Er zog, wie nicht anders zu erwarten, eine positive Bilanz der neun Monate seit dem Antritt der Regierung, zählte Erfolge auf und warf der Opposition die Schaffung von Soundbytes um Nebensächlichkeiten vor. Hätte Costa vor dem Interview einen Blick in eine Kristallkugel werfen können, hätte er sich womöglich vorsichtiger geäussert. Zum Jahreswechsel haben vor allem die rechten Oppositionsparteien gefrohlockt.
Costas nunmehr dritte Regierung seit 2015 war mit 17 Ministerinnen und Ministern und 36 Staatssekretärinnen und -sekretären angetreten. Er hat schon einen Minister und eine Ministerin sowie zehn StaatssekretärInnen verloren – und dürfte über die Festtage nicht richtig zur Ruhe gekommen sein. Ende Dezember verlor er eine Schlüsselfigur in seinem Kabinett, nämlich den mitunter als «enfant terrible» apostrophierten Minister für Infrastruktur und Wohnungswesen, Pedro Nuno Santos, vom linken Flügel des Partido Socialista (PS). Eine Dringlichkeitsdebatte im Parlament forderte der bürgerliche Partido Social Democrata (PSD), stärkste Oppositionspartei. Während die junge Iniciativa Liberal (IL) einen Misstrauensantrag stellte, forderte die rechtsextreme Chega die Auflösung des Parlaments, im Politjargon oft instinktlos als «Einsatz der Atombombe» bezeichnet, durch Staatspräsident Marcelo Rebelo de Sousa.
Noch im alten Jahr schloss der oft schlicht «Marcelo» genannte Präsident den Einsatz der «Atomwaffe» (er selbst benutzte den Begriff) vorerst aus, unter anderem mit der Begründung, dass Portugal derzeit Stabilität brauche und sich durch Neuwahlen nicht viel ändern werde. Er äusserte jedoch die Erwartung, dass Costa 2023 eine Lösung für die weitere Führung der Regierung präsentieren werde.

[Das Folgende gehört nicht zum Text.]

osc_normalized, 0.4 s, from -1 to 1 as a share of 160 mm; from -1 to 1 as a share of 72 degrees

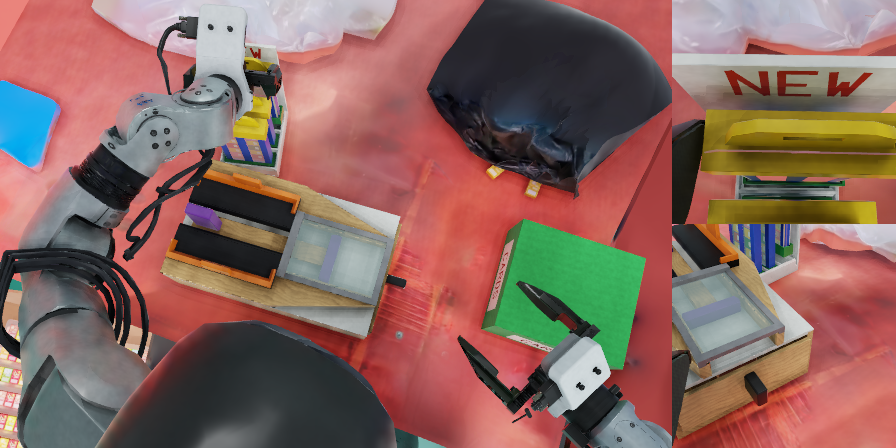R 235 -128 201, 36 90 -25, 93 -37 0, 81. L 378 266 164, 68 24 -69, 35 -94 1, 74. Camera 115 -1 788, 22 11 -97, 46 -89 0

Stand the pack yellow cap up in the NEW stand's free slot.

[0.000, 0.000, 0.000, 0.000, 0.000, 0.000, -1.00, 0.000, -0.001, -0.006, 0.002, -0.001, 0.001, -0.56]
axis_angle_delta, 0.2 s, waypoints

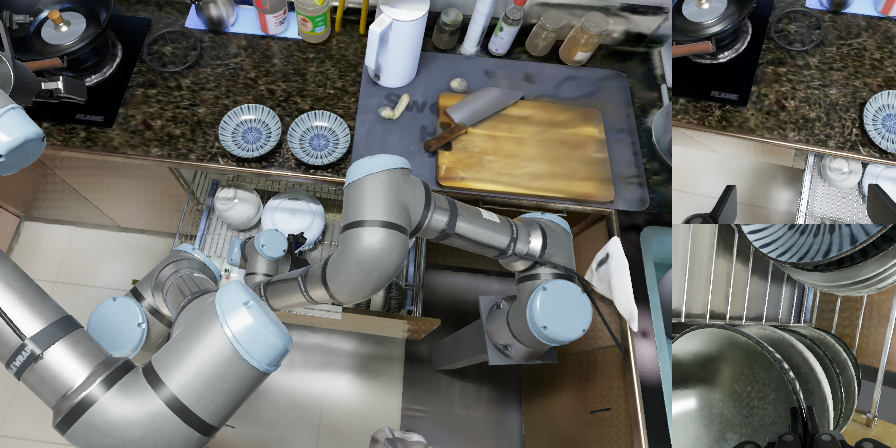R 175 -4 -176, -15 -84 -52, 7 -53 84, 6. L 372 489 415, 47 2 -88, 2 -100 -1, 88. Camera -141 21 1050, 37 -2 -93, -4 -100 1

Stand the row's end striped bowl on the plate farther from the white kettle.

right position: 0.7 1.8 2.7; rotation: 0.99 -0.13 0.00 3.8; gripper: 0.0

Kettenreaktion der Rücktritte
Minister Santos reagierte mit seinem Rücktritt auf eine Affäre um die am Vortag zurückgetretene Finanz-Staatssekretärin Alexandra Reis und um die Staatsairline TAP, deren Verwaltungsrat sie bis Februar angehört hatte. Als Minister war Santos für die TAP mit zuständig, und diese ist im Gerede, weil sie in Schwierigkeiten steckt. Mit einem 3,2 Mrd. Euro schweren Hilfspaket will sie die Regierung für die Privatisierung fit machen.
Vor diesem Hintergrund löste kurz vor Weihnachten die Nachricht, dass Staatssekretärin Reis die TAP gegen eine Abfindung von 500’000 Euro verlassen hatte, einen Sturm der Empörung aus. Immerhin hatte sie unter anderem bei Kürzungen der Saläre und beim Personalabbau mitgewirkt. Sie selbst fiel die Treppe hoch und waltete ab Juni als Präsidentin des für die Verwaltung und Sicherheit des nationalen Luftraums zuständigen staatlichen Unternehmens NAV, ehe sie Anfang Dezember ins Finanzministerium wechselte.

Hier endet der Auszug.